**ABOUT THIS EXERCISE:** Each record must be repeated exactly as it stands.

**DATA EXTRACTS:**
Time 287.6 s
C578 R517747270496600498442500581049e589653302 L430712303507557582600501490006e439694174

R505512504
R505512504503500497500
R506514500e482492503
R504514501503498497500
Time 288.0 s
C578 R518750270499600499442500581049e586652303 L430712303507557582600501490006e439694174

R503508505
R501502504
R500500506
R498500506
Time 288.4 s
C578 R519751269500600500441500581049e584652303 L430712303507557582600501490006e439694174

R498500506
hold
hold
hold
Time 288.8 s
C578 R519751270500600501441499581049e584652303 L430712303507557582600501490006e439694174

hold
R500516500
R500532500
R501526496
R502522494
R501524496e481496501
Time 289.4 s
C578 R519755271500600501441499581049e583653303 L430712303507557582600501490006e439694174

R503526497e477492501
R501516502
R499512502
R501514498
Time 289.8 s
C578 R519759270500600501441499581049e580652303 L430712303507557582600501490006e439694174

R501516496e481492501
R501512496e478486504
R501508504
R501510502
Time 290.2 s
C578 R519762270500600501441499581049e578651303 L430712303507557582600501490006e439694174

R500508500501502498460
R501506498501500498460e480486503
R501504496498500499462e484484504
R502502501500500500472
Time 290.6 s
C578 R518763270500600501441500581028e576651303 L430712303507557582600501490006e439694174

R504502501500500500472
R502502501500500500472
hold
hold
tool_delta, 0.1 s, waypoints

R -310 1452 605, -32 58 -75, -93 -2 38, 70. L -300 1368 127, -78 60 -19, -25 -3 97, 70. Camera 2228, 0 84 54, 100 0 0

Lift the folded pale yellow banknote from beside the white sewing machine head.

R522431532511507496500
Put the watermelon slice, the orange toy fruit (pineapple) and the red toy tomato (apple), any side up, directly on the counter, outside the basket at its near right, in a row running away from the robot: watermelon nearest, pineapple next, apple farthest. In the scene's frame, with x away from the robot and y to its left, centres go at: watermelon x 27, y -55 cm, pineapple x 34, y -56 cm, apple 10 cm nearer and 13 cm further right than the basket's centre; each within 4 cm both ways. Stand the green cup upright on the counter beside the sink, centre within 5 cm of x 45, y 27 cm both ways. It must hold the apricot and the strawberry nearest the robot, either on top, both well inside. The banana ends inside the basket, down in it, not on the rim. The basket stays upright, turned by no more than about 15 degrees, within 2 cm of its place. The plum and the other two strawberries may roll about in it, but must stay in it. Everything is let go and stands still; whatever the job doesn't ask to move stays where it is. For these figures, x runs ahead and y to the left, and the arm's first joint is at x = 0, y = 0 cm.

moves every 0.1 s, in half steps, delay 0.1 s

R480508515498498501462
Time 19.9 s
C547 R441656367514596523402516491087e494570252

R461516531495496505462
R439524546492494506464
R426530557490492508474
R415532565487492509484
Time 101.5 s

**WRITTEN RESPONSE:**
Time 287.6 s
C578 R517747270496600498442500581049e589653302 L430712303507557582600501490006e439694174

R505512504
R505512504503500497500
R506514500e482492503
R504514501503498497500
Time 288.0 s
C578 R518750270499600499442500581049e586652303 L430712303507557582600501490006e439694174

R503508505
R501502504
R500500506
R498500506
Time 288.4 s
C578 R519751269500600500441500581049e584652303 L430712303507557582600501490006e439694174

R498500506
hold
hold
hold
Time 288.8 s
C578 R519751270500600501441499581049e584652303 L430712303507557582600501490006e439694174

hold
R500516500
R500532500
R501526496
R502522494
R501524496e481496501
Time 289.4 s
C578 R519755271500600501441499581049e583653303 L430712303507557582600501490006e439694174

R503526497e477492501
R501516502
R499512502
R501514498
Time 289.8 s
C578 R519759270500600501441499581049e580652303 L430712303507557582600501490006e439694174

R501516496e481492501
R501512496e478486504
R501508504
R501510502
Time 290.2 s
C578 R519762270500600501441499581049e578651303 L430712303507557582600501490006e439694174

R500508500501502498460
R501506498501500498460e480486503
R501504496498500499462e484484504
R502502501500500500472
Time 290.6 s
C578 R518763270500600501441500581028e576651303 L430712303507557582600501490006e439694174

R504502501500500500472
R502502501500500500472
hold
hold
tool_delta, 0.1 s, waypoints

R -310 1452 605, -32 58 -75, -93 -2 38, 70. L -300 1368 127, -78 60 -19, -25 -3 97, 70. Camera 2228, 0 84 54, 100 0 0

Lift the folded pale yellow banknote from beside the white sewing machine head.

R522431532511507496500
Put the watermelon slice, the orange toy fruit (pineapple) and the red toy tomato (apple), any side up, directly on the counter, outside the basket at its near right, in a row running away from the robot: watermelon nearest, pineapple next, apple farthest. In the scene's frame, with x away from the robot and y to its left, centres go at: watermelon x 27, y -55 cm, pineapple x 34, y -56 cm, apple 10 cm nearer and 13 cm further right than the basket's centre; each within 4 cm both ways. Stand the green cup upright on the counter beside the sink, centre within 5 cm of x 45, y 27 cm both ways. It must hold the apricot and the strawberry nearest the robot, either on top, both well inside. The banana ends inside the basket, down in it, not on the rim. The basket stays upright, turned by no more than about 15 degrees, within 2 cm of its place. The plum and the other two strawberries may roll about in it, but must stay in it. Everything is let go and stands still; whatever the job doesn't ask to move stays where it is. For these figures, x runs ahead and y to the left, and the arm's first joint is at x = 0, y = 0 cm.

moves every 0.1 s, in half steps, delay 0.1 s

R480508515498498501462
Time 19.9 s
C547 R441656367514596523402516491087e494570252

R461516531495496505462
R439524546492494506464
R426530557490492508474
R415532565487492509484
Time 101.5 s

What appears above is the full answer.